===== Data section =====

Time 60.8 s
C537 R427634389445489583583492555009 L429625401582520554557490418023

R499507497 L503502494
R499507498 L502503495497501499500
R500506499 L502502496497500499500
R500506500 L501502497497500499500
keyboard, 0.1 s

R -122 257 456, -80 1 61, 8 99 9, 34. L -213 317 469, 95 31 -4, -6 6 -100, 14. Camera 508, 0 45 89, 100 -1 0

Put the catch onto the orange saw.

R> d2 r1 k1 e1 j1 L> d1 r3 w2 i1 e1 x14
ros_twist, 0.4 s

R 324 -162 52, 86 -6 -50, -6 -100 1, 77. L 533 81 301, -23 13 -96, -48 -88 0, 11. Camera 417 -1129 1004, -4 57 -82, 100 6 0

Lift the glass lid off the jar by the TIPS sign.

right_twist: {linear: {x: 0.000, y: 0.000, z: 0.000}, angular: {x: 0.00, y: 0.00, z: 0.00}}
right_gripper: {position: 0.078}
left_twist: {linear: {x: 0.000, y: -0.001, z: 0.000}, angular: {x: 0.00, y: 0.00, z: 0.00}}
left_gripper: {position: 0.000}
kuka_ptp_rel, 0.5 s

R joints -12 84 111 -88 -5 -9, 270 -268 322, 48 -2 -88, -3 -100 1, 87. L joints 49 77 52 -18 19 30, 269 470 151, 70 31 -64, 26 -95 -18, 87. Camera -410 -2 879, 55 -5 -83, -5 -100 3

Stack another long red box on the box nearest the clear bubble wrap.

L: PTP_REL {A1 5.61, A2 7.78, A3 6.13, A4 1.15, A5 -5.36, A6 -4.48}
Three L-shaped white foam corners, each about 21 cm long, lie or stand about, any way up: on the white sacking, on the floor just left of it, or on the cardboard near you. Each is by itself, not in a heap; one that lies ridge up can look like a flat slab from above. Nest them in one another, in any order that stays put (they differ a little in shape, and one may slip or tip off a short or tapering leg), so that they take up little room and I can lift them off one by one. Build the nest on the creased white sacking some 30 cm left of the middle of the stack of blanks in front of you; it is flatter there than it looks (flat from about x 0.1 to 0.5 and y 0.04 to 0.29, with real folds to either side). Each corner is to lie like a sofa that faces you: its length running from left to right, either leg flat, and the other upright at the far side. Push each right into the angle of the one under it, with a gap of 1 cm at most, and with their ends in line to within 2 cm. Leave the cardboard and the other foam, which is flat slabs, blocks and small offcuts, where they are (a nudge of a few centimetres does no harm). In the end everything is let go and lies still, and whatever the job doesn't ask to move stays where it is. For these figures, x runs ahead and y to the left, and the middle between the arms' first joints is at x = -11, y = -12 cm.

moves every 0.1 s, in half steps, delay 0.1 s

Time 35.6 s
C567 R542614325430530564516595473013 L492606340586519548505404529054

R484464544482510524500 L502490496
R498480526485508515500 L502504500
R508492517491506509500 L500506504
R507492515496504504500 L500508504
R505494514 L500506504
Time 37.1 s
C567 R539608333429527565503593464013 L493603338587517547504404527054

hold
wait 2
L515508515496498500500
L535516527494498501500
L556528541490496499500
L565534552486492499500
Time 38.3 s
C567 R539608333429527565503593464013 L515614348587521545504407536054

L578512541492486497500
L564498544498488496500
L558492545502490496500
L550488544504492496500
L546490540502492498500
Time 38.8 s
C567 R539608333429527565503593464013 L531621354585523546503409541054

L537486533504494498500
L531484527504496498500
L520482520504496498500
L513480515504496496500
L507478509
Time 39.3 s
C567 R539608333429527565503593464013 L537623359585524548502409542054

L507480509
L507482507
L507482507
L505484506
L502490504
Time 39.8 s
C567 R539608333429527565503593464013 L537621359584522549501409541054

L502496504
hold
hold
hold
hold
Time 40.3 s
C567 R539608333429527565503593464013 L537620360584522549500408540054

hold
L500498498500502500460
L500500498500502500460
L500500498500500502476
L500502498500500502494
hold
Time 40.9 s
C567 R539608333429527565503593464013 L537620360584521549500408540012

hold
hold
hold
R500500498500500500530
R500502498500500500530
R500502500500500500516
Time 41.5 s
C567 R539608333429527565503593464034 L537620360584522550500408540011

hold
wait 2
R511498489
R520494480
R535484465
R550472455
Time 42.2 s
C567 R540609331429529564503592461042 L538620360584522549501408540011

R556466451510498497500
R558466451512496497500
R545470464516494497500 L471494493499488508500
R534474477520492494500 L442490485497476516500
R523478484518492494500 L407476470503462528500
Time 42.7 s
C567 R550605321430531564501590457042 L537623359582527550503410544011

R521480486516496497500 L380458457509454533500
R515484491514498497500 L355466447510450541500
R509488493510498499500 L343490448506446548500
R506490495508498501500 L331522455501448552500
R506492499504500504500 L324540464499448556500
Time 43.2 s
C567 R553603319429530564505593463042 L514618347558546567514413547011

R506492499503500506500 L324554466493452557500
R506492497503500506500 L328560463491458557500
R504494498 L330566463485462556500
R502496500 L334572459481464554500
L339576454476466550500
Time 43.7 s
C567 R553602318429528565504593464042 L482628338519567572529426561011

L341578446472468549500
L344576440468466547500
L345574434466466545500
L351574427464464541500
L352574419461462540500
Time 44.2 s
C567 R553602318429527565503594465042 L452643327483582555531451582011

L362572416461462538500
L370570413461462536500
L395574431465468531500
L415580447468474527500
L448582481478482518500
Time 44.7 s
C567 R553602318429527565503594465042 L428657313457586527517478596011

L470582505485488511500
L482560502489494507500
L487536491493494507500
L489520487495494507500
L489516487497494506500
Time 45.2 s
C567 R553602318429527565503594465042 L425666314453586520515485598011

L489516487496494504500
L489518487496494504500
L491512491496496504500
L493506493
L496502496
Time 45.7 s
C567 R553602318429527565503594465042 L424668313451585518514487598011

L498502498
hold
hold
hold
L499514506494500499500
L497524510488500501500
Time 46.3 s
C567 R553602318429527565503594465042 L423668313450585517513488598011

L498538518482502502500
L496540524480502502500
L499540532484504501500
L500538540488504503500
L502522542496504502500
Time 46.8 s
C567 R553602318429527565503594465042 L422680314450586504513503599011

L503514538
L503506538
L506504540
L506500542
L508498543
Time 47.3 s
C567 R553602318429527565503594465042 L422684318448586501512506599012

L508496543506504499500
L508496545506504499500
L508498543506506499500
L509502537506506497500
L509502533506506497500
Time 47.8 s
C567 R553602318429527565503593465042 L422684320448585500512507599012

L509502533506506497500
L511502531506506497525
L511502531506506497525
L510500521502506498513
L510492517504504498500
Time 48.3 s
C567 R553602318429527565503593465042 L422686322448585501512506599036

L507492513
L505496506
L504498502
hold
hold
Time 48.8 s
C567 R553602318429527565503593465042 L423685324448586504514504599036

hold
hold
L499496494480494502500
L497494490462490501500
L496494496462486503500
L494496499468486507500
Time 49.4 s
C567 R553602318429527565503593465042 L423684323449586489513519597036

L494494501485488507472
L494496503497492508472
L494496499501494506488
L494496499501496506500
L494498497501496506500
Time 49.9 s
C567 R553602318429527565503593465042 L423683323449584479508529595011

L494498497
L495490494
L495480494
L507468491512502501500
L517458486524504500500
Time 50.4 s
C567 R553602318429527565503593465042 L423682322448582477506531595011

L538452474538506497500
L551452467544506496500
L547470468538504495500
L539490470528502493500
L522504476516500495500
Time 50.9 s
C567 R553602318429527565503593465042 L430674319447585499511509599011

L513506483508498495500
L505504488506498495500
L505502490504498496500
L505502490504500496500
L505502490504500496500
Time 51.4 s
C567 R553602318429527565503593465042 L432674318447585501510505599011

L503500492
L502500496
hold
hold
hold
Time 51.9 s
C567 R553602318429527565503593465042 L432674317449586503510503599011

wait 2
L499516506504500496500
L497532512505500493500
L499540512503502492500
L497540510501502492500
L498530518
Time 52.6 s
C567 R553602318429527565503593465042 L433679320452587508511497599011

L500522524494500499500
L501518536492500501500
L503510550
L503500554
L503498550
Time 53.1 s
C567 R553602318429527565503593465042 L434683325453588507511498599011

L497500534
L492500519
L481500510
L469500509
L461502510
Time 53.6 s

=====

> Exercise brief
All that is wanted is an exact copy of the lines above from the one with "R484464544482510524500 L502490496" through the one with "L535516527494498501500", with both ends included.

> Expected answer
R484464544482510524500 L502490496
R498480526485508515500 L502504500
R508492517491506509500 L500506504
R507492515496504504500 L500508504
R505494514 L500506504
Time 37.1 s
C567 R539608333429527565503593464013 L493603338587517547504404527054

hold
wait 2
L515508515496498500500
L535516527494498501500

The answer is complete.